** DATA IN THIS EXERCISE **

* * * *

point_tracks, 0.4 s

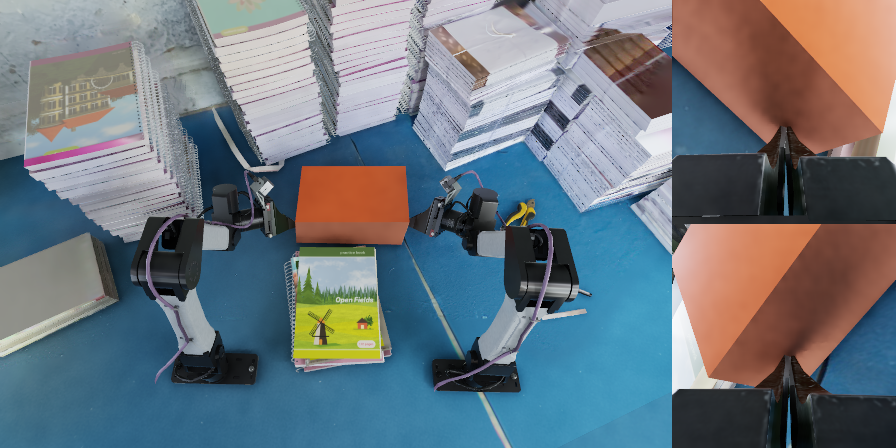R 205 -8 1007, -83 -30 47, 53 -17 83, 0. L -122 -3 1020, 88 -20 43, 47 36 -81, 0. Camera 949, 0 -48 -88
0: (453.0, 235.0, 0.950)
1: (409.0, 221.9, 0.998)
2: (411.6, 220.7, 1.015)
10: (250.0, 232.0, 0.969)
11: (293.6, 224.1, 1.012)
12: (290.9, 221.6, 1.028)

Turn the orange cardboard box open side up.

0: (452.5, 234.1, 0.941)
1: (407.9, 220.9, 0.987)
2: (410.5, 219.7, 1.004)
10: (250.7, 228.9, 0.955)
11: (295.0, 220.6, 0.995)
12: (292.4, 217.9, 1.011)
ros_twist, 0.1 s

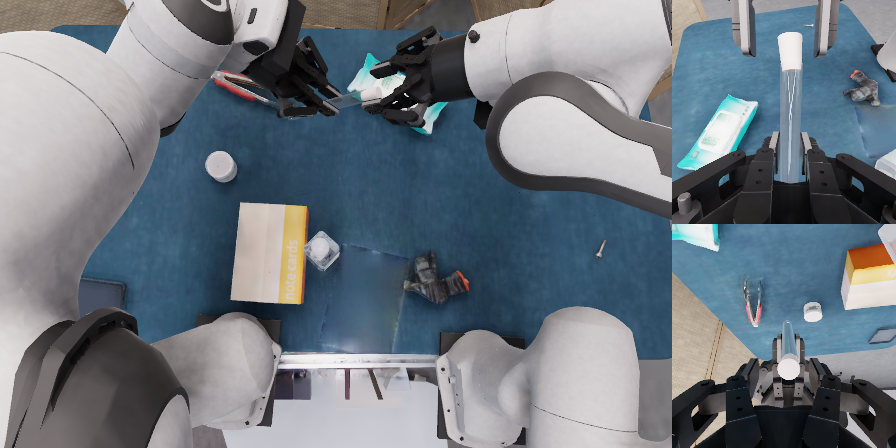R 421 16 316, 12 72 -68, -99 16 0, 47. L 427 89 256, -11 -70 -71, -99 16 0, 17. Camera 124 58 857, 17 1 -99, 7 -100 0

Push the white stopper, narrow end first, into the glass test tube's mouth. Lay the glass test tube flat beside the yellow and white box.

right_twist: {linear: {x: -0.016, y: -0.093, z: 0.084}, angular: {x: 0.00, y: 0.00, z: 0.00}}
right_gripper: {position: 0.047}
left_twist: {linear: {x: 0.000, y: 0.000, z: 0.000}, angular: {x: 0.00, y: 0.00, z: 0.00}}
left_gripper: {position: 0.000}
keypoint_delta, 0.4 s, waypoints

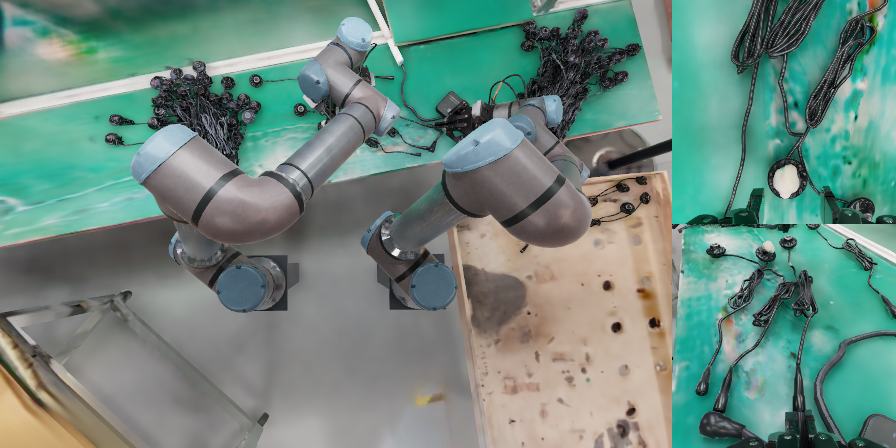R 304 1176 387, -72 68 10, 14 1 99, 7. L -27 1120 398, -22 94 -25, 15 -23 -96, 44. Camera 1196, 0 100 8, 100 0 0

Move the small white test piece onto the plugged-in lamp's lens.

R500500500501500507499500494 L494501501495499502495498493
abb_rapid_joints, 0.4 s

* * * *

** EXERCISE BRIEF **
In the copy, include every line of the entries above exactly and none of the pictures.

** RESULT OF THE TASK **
point_tracks, 0.4 s

R 205 -8 1007, -83 -30 47, 53 -17 83, 0. L -122 -3 1020, 88 -20 43, 47 36 -81, 0. Camera 949, 0 -48 -88
0: (453.0, 235.0, 0.950)
1: (409.0, 221.9, 0.998)
2: (411.6, 220.7, 1.015)
10: (250.0, 232.0, 0.969)
11: (293.6, 224.1, 1.012)
12: (290.9, 221.6, 1.028)

Turn the orange cardboard box open side up.

0: (452.5, 234.1, 0.941)
1: (407.9, 220.9, 0.987)
2: (410.5, 219.7, 1.004)
10: (250.7, 228.9, 0.955)
11: (295.0, 220.6, 0.995)
12: (292.4, 217.9, 1.011)
ros_twist, 0.1 s

R 421 16 316, 12 72 -68, -99 16 0, 47. L 427 89 256, -11 -70 -71, -99 16 0, 17. Camera 124 58 857, 17 1 -99, 7 -100 0

Push the white stopper, narrow end first, into the glass test tube's mouth. Lay the glass test tube flat beside the yellow and white box.

right_twist: {linear: {x: -0.016, y: -0.093, z: 0.084}, angular: {x: 0.00, y: 0.00, z: 0.00}}
right_gripper: {position: 0.047}
left_twist: {linear: {x: 0.000, y: 0.000, z: 0.000}, angular: {x: 0.00, y: 0.00, z: 0.00}}
left_gripper: {position: 0.000}
keypoint_delta, 0.4 s, waypoints

R 304 1176 387, -72 68 10, 14 1 99, 7. L -27 1120 398, -22 94 -25, 15 -23 -96, 44. Camera 1196, 0 100 8, 100 0 0

Move the small white test piece onto the plugged-in lamp's lens.

R500500500501500507499500494 L494501501495499502495498493
abb_rapid_joints, 0.4 s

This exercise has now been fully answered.